Die Sanierung der durch einem Brandanschlag Anfang dieses Jahres arg in Mitleidenschaft gezogenen St. Ursen-Kathedrale wird gemäss einem nun vorliegenden, verbindlichen Kostenvoranschlag rund 3,5 Millionen Franken kosten - und damit deutlich höher als bisher angenommen. Dies teilte die Römisch-katholische Kirchgemeinde Solothurn am Mittwoch in einem Communiqué mit. Die Kosten für die Brandsanierung seien durch Versicherungsleistungen gedeckt, heisst es.

Der Brand hat den jüngsten Informationen zufolge zu einem Totalschaden bei einigen Ausstattungsobjekten und der Technik im Chorbereich geführt. Auch sind praktisch alle Oberflächen mit oelig-schmierigen Russpartikeln verdreckt. Durch den Überdruck während des Brandes seien Russpartikel in alle Ritzen und Vertiefungen eingedrungen. Die Hauptorgel und die Chororgel inklusive der Pfeifen sind stark verrusst.

Arbeiten beginnen Mitte April

Mit den Arbeiten zur Sanierung der Brandschäden wird voraussichtlich Mitte April mit dem Erstellen der aufwändigen Gerüstung begonnen.

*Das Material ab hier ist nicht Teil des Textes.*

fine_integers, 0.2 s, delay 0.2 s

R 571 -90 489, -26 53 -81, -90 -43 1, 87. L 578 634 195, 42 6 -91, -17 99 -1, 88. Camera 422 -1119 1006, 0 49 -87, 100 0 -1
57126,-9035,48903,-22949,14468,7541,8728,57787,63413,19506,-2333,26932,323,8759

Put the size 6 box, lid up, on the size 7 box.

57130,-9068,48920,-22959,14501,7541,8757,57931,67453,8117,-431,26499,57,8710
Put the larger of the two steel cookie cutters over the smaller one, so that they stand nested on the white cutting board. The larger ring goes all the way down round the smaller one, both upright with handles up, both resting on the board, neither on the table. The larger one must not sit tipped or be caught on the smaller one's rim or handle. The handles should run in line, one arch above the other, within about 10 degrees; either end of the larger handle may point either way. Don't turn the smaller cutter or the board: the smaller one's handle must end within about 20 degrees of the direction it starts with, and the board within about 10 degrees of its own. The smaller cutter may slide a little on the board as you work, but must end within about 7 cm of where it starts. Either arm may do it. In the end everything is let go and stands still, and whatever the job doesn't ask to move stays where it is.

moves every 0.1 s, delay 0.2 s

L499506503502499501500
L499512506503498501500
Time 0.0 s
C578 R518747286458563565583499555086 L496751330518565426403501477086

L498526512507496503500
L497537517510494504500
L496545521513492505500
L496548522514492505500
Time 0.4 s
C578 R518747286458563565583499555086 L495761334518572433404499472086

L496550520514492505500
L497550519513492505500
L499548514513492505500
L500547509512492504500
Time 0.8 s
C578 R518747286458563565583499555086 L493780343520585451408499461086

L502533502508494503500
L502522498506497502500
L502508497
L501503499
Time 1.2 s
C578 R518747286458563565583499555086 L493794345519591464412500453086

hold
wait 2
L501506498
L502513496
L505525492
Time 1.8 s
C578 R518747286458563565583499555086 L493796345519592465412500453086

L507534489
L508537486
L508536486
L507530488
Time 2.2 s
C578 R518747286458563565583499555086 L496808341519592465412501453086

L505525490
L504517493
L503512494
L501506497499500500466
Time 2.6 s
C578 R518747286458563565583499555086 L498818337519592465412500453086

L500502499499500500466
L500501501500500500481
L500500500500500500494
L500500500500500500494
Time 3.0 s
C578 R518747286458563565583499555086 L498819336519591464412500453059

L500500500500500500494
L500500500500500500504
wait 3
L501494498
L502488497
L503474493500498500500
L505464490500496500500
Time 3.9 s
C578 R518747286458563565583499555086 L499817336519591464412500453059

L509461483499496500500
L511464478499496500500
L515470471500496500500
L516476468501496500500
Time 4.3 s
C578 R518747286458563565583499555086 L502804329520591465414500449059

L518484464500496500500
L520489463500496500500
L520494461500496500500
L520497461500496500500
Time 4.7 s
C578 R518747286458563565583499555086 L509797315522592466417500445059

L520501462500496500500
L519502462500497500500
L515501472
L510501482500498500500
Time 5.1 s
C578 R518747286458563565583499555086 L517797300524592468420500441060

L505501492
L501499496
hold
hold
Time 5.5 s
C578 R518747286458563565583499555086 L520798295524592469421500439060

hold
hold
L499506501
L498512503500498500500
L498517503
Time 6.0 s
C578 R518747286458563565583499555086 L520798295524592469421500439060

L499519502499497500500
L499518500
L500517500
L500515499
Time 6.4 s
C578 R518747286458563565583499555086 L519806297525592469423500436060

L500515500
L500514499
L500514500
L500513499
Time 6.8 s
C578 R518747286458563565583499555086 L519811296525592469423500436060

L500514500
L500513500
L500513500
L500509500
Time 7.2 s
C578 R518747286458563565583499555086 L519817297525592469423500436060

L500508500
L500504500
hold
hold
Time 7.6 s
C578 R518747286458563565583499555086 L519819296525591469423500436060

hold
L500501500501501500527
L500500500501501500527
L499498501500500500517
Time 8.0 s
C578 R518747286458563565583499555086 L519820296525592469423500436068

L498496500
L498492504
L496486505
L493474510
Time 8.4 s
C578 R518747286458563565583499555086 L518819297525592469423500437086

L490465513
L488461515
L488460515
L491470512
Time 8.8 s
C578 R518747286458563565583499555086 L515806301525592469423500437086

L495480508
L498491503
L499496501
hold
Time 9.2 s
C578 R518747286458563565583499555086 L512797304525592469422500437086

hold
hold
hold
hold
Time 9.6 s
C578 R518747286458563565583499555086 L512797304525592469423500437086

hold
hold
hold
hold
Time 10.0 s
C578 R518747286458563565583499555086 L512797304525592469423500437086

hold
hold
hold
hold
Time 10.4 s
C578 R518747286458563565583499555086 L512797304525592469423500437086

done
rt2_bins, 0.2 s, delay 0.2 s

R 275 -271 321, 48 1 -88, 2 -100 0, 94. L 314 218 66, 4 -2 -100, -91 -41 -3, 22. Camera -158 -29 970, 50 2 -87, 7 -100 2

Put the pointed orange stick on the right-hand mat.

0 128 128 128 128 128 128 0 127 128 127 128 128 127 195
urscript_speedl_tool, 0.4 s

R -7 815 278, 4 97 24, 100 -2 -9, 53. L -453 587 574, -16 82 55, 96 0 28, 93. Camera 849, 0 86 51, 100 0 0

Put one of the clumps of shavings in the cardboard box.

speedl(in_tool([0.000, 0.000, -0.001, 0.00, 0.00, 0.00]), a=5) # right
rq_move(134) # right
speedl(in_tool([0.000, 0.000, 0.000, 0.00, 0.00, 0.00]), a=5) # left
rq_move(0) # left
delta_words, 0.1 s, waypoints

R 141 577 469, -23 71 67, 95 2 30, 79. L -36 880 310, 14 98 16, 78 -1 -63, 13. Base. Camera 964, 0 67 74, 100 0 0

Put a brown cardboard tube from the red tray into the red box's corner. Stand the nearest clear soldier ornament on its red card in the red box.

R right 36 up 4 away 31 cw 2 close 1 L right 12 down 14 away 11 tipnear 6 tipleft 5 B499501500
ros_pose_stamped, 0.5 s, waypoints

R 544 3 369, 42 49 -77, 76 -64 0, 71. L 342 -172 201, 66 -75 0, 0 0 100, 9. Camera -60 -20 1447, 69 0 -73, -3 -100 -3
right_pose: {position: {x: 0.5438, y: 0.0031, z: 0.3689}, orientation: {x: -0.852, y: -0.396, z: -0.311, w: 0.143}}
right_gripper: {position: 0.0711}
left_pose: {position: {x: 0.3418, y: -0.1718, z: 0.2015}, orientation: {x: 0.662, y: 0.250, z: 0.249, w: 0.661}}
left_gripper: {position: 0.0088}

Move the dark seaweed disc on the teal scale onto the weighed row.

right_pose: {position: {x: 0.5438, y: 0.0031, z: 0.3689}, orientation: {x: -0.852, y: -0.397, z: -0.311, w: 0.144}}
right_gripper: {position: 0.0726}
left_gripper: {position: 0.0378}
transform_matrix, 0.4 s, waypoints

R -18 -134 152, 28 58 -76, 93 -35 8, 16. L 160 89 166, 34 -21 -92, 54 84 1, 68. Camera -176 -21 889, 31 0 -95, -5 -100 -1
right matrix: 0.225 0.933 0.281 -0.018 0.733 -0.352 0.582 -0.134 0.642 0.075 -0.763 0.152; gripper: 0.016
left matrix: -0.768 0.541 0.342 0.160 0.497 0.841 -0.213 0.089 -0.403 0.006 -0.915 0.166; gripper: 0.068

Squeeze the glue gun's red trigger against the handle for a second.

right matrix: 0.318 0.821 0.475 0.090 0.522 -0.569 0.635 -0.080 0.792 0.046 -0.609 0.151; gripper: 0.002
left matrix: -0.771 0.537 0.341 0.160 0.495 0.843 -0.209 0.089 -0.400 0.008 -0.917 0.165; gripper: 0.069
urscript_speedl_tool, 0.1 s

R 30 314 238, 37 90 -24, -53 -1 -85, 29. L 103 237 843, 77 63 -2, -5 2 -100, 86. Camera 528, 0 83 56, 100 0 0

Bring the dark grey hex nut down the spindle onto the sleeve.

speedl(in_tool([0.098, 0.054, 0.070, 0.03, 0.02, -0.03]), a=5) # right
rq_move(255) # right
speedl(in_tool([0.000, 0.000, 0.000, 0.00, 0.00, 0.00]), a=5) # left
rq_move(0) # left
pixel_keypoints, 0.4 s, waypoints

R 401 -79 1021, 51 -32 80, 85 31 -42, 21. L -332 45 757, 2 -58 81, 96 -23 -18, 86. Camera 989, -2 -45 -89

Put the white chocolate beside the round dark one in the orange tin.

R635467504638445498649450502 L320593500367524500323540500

Parallel dazu soll zudem die Konzeption und Planung der übrigen Sanierung in Angriff genommen werden. Diese betrifft die technischen Anlagen wie Elektrizität, Beleuchtung, Akustik und Heizung sowie die Restaurierung von Ausstattungsgegenständen und von Kunstobjekten.

Wieviel die übrige Sanierung kostet, ist noch unklar. Die Kirchgemeinde ist hierfür aber auf Spenden angewiesen. Unmittelbar nach dem Brandanschlag hat der Verein Pro Kathedrale St. Urs und Viktor eine Spendensammlung lanciert und bisher über 143000 Franken eingenommen.

Am kommenden Samstag organsiert die Kirchgemeinde öffentliche Führungen zur Erläuterung der Sanierungsmassnahmen. Diese finden um 13 Uhr, 14 Uhr und 15 Uhr statt. Die Kathedrale soll voraussichtlich am 30. September 2012, dem St. Ursen-Tag, wiedereröffnet werden. (bau)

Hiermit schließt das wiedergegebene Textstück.